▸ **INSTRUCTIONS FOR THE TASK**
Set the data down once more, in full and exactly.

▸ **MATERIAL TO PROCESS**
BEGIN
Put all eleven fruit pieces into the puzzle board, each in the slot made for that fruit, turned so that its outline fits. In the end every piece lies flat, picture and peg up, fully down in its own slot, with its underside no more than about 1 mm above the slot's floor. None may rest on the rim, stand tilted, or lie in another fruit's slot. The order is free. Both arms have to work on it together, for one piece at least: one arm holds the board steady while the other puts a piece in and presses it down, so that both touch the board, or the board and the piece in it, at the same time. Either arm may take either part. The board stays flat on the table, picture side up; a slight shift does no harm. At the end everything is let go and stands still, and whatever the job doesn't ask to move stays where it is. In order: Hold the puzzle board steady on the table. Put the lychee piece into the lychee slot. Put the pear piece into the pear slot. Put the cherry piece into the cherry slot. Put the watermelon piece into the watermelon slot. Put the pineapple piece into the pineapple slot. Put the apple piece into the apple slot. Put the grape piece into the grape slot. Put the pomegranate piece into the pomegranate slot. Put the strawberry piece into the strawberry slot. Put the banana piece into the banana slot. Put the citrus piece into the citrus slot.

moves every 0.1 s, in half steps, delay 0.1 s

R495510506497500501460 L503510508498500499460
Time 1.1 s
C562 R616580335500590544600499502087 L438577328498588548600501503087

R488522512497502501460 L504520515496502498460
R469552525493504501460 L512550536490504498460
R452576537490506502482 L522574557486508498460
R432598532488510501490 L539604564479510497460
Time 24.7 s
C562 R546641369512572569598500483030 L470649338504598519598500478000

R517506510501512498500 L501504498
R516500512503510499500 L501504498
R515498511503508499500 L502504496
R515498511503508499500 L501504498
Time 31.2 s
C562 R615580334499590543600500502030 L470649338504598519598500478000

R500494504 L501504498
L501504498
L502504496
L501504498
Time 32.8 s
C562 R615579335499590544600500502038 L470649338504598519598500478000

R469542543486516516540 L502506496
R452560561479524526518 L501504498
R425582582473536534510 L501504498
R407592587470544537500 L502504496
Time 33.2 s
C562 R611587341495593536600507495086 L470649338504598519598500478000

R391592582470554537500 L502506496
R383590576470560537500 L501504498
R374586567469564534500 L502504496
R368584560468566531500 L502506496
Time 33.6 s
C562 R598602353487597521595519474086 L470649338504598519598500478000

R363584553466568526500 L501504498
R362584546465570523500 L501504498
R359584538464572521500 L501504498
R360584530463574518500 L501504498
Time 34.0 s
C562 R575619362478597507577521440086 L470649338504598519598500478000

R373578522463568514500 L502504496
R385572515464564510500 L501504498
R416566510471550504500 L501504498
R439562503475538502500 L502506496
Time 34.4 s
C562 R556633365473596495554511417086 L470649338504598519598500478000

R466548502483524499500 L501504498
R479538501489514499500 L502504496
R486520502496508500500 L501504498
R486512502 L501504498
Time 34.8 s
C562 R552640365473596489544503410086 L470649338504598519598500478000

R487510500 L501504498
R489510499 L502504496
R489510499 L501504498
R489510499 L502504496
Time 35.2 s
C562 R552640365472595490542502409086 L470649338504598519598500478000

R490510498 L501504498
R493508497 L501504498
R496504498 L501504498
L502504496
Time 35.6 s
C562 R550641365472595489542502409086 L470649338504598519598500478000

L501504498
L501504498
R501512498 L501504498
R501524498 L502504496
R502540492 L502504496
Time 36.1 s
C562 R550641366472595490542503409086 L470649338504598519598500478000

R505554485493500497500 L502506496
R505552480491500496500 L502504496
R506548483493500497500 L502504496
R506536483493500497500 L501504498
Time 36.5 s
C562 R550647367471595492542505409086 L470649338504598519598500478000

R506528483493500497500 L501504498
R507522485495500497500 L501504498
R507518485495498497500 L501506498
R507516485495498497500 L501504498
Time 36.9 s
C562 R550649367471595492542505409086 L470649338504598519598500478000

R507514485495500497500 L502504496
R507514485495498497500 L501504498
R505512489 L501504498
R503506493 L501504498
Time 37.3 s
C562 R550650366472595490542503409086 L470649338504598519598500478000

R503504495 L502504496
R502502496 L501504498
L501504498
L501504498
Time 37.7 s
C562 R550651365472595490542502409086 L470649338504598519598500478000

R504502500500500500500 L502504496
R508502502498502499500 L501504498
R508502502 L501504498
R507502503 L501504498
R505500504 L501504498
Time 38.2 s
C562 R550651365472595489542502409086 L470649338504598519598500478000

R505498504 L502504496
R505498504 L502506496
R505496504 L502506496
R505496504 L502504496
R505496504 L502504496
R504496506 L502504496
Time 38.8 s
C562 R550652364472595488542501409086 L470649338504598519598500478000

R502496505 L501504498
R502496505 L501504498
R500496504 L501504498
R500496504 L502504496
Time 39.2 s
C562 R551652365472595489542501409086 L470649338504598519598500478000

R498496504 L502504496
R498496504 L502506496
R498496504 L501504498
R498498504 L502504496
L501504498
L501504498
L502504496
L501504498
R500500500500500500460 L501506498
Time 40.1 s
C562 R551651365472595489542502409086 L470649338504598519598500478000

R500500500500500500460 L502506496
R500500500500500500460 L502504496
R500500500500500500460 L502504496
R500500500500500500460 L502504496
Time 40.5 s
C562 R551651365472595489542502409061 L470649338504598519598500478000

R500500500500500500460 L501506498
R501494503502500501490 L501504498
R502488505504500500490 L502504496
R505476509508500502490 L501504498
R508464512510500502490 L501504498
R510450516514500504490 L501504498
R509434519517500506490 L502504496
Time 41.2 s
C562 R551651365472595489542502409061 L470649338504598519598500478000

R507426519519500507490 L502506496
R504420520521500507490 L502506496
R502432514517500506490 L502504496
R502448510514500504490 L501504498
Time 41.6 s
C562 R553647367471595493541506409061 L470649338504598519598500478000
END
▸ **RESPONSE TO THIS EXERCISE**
Put all eleven fruit pieces into the puzzle board, each in the slot made for that fruit, turned so that its outline fits. In the end every piece lies flat, picture and peg up, fully down in its own slot, with its underside no more than about 1 mm above the slot's floor. None may rest on the rim, stand tilted, or lie in another fruit's slot. The order is free. Both arms have to work on it together, for one piece at least: one arm holds the board steady while the other puts a piece in and presses it down, so that both touch the board, or the board and the piece in it, at the same time. Either arm may take either part. The board stays flat on the table, picture side up; a slight shift does no harm. At the end everything is let go and stands still, and whatever the job doesn't ask to move stays where it is. In order: Hold the puzzle board steady on the table. Put the lychee piece into the lychee slot. Put the pear piece into the pear slot. Put the cherry piece into the cherry slot. Put the watermelon piece into the watermelon slot. Put the pineapple piece into the pineapple slot. Put the apple piece into the apple slot. Put the grape piece into the grape slot. Put the pomegranate piece into the pomegranate slot. Put the strawberry piece into the strawberry slot. Put the banana piece into the banana slot. Put the citrus piece into the citrus slot.

moves every 0.1 s, in half steps, delay 0.1 s

R495510506497500501460 L503510508498500499460
Time 1.1 s
C562 R616580335500590544600499502087 L438577328498588548600501503087

R488522512497502501460 L504520515496502498460
R469552525493504501460 L512550536490504498460
R452576537490506502482 L522574557486508498460
R432598532488510501490 L539604564479510497460
Time 24.7 s
C562 R546641369512572569598500483030 L470649338504598519598500478000

R517506510501512498500 L501504498
R516500512503510499500 L501504498
R515498511503508499500 L502504496
R515498511503508499500 L501504498
Time 31.2 s
C562 R615580334499590543600500502030 L470649338504598519598500478000

R500494504 L501504498
L501504498
L502504496
L501504498
Time 32.8 s
C562 R615579335499590544600500502038 L470649338504598519598500478000

R469542543486516516540 L502506496
R452560561479524526518 L501504498
R425582582473536534510 L501504498
R407592587470544537500 L502504496
Time 33.2 s
C562 R611587341495593536600507495086 L470649338504598519598500478000

R391592582470554537500 L502506496
R383590576470560537500 L501504498
R374586567469564534500 L502504496
R368584560468566531500 L502506496
Time 33.6 s
C562 R598602353487597521595519474086 L470649338504598519598500478000

R363584553466568526500 L501504498
R362584546465570523500 L501504498
R359584538464572521500 L501504498
R360584530463574518500 L501504498
Time 34.0 s
C562 R575619362478597507577521440086 L470649338504598519598500478000

R373578522463568514500 L502504496
R385572515464564510500 L501504498
R416566510471550504500 L501504498
R439562503475538502500 L502506496
Time 34.4 s
C562 R556633365473596495554511417086 L470649338504598519598500478000

R466548502483524499500 L501504498
R479538501489514499500 L502504496
R486520502496508500500 L501504498
R486512502 L501504498
Time 34.8 s
C562 R552640365473596489544503410086 L470649338504598519598500478000

R487510500 L501504498
R489510499 L502504496
R489510499 L501504498
R489510499 L502504496
Time 35.2 s
C562 R552640365472595490542502409086 L470649338504598519598500478000

R490510498 L501504498
R493508497 L501504498
R496504498 L501504498
L502504496
Time 35.6 s
C562 R550641365472595489542502409086 L470649338504598519598500478000

L501504498
L501504498
R501512498 L501504498
R501524498 L502504496
R502540492 L502504496
Time 36.1 s
C562 R550641366472595490542503409086 L470649338504598519598500478000

R505554485493500497500 L502506496
R505552480491500496500 L502504496
R506548483493500497500 L502504496
R506536483493500497500 L501504498
Time 36.5 s
C562 R550647367471595492542505409086 L470649338504598519598500478000

R506528483493500497500 L501504498
R507522485495500497500 L501504498
R507518485495498497500 L501506498
R507516485495498497500 L501504498
Time 36.9 s
C562 R550649367471595492542505409086 L470649338504598519598500478000

R507514485495500497500 L502504496
R507514485495498497500 L501504498
R505512489 L501504498
R503506493 L501504498
Time 37.3 s
C562 R550650366472595490542503409086 L470649338504598519598500478000

R503504495 L502504496
R502502496 L501504498
L501504498
L501504498
Time 37.7 s
C562 R550651365472595490542502409086 L470649338504598519598500478000

R504502500500500500500 L502504496
R508502502498502499500 L501504498
R508502502 L501504498
R507502503 L501504498
R505500504 L501504498
Time 38.2 s
C562 R550651365472595489542502409086 L470649338504598519598500478000

R505498504 L502504496
R505498504 L502506496
R505496504 L502506496
R505496504 L502504496
R505496504 L502504496
R504496506 L502504496
Time 38.8 s
C562 R550652364472595488542501409086 L470649338504598519598500478000

R502496505 L501504498
R502496505 L501504498
R500496504 L501504498
R500496504 L502504496
Time 39.2 s
C562 R551652365472595489542501409086 L470649338504598519598500478000

R498496504 L502504496
R498496504 L502506496
R498496504 L501504498
R498498504 L502504496
L501504498
L501504498
L502504496
L501504498
R500500500500500500460 L501506498
Time 40.1 s
C562 R551651365472595489542502409086 L470649338504598519598500478000

R500500500500500500460 L502506496
R500500500500500500460 L502504496
R500500500500500500460 L502504496
R500500500500500500460 L502504496
Time 40.5 s
C562 R551651365472595489542502409061 L470649338504598519598500478000

R500500500500500500460 L501506498
R501494503502500501490 L501504498
R502488505504500500490 L502504496
R505476509508500502490 L501504498
R508464512510500502490 L501504498
R510450516514500504490 L501504498
R509434519517500506490 L502504496
Time 41.2 s
C562 R551651365472595489542502409061 L470649338504598519598500478000

R507426519519500507490 L502506496
R504420520521500507490 L502506496
R502432514517500506490 L502504496
R502448510514500504490 L501504498
Time 41.6 s
C562 R553647367471595493541506409061 L470649338504598519598500478000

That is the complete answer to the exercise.